First of all, this is a nice piece of work, so congratulations!

I did try the PR on a few models. I focused on Q3_K and IQ4_NL as I don't see the utility of using quantization types meant for ternary models (TQ1_0, TQ2_0) also for non-ternary models, and am also not particularly interested in the legacy quantization types (Q4_0, Q5_0, too low quality relative to the bits spent). I could have also looked at IQ4_XS, but it is very similar to IQ4_NL, so here we go with my observations:

Without imatrix, the existing quantization methods are strictly better than your PR as measured by perplexity¹
With imatrix and pure quantization, your Q3_K is significantly better than the existing quantization method (but see below). IQ4_NL is hit-or-miss - sometimes slightly better, sometimes slightly worse, but overall not much of a difference apart from the 5X increase in quantization time.
When I added the imatrix to llama.cpp it wasn't clear that it will take off the way it did. Hence, the quantization methods I contributed are the way they are. Perhaps they are suboptimal when there is a (meaningful) imatrix, but a major driving force was to make them as robust as possible for quantization without imatrix.
I have run into this on a number of occasions when I was still actively working on quantization: in many models some tensors have a disproportionally high impact on the observed quantization quality. So, when using --pure, it may appear that one gets an improvement because the new method being tested happens to do better on exactly these tensors, but worse on many others. One gets excited about having improved things, but then in practice, with the high-impact tensors quantized with more bits in the quantization mix, suddenly the observed quality is lower than what one had before.
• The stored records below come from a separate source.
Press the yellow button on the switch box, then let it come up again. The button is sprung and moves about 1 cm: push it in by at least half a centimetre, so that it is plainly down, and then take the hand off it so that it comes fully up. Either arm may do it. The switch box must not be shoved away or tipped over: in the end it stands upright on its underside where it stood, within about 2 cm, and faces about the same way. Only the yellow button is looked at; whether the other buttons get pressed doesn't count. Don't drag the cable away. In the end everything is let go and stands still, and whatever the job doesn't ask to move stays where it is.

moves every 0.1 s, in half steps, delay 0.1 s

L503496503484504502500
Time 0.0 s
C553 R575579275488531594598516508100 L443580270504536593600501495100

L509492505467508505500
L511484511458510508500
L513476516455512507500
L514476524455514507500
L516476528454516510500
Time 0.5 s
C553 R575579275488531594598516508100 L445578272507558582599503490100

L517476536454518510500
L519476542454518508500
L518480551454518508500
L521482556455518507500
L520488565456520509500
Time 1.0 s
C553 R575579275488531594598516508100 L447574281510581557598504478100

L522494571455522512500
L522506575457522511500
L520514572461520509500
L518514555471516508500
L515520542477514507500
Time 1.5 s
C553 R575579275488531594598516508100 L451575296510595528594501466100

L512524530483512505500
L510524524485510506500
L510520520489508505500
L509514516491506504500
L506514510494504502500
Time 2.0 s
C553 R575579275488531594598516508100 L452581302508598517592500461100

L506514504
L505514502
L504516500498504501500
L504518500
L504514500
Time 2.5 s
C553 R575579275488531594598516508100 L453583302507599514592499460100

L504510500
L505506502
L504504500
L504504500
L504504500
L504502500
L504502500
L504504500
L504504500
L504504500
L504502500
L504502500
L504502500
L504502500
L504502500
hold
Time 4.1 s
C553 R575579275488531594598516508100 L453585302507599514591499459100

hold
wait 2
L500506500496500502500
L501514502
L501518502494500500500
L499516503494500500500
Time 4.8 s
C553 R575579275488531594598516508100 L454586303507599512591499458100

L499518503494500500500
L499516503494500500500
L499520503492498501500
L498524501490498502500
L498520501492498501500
Case in point, Q3_K_M with your PR often has a higher PPL than the existing quantization, despite being clearly better with --pure
More on --pure: in some models token embedding quantization has a disproportional impact on observed quality, and some quantization types do not quantize token_embd.weight very well. You do use Q8_0 for the output tensor, I think it would be better to also use Q8_0 for token embeddings when using --pure.
It is not that I didn't know how to implement exact minimization of RMSE (or maximization of cosine similarity, if that's what you prefer). The existing methods are the way they are because of the observation that the exact solution of the optimization problem often leads to disastrous results for observed quantization quality. RMSE (or cosine similarity) are just surrogates, so finding a better solution does not automatically lead to better quantization quality. I have seen people describe some of the k- and i-quant quantization methods as "brute force". They are not (brute force will look completely different and would take much longer. Also, the moment we decided to use brute force, that would be the moment where we would plug in an exact solution method that runs many times faster than brute force). They use carefully tuned heuristics to avoid the quants getting lost in the fields. When the iamtrix came along I was exited to use exact solution methods instead of heuristics. Unfortunately, even with an imatrix, one can (and often does) end up with a worse outcome with quantized weights that are more similar to the original model weights (as measured by the surrogate).
IQ4_K and IQ5_K here are miles ahead of any 4- or 5-bpw quantization type in mainline llama.cpp. Hence, I'm skeptical that they can be improved with your PR (but you are more than welcome to submit a PR here if you are able to demonstrate improvement). IQ2_K and IQ3_K are on par or slightly better than i-quants with similar size, so before improving these you have to find a way to apply the methods of your PR to IQ2_XXS, IQ2_XS, IQ2_S, IQ3_XXS, IQ3_S (one of your TODO items).
On TQ2_0 being faster than IQ1_S: in theory, sure. In practice, the table below shows what I observe with the PR branch for TQ2_0, and with ik_llama.cpp for IQ1_S (using the row-interleaved variant IQ1_S_R4):

model	size	params	backend	threads	test	t/s
llama 8B TQ2_0 - 2.06 bpw ternary	2.72 GiB	8.03 B	CPU	16	pp512	153.05 ± 0.29
llama 8B TQ2_0 - 2.06 bpw ternary	2.72 GiB	8.03 B	CPU	16	tg128	23.79 ± 0.00
llama 8B IQ1_S_R4 - 1.5 bpw	2.39 GiB	8.03 B	CPU	16	pp512	184.46 ± 1.36
llama 8B IQ1_S_R4 - 1.5 bpw	2.39 GiB	8.03 B	CPU	16	tg128	26.86 ± 0.00

@jukofyork's ideas

If you start with a fully symmetric probability distribution (not always the case, but for simplicity let's assume it is fully symmetric), and you draw a finite number of random samples from it (the wights in one quantization block), you then scale the sampled values such that the maximum magnitude value always takes the same scaled value, you end up with a non-symmetric probability distribution for the scaled samples. The smaller the sample size, the larger the asymmetry. With the sample size approaching infinity, the observed probability distribution will become symmetric. You can ask WolframAlpha about it, or you can write a simple script that samples 32 values from a Gaussian distribution, scales, and scores the resulting scaled pdf.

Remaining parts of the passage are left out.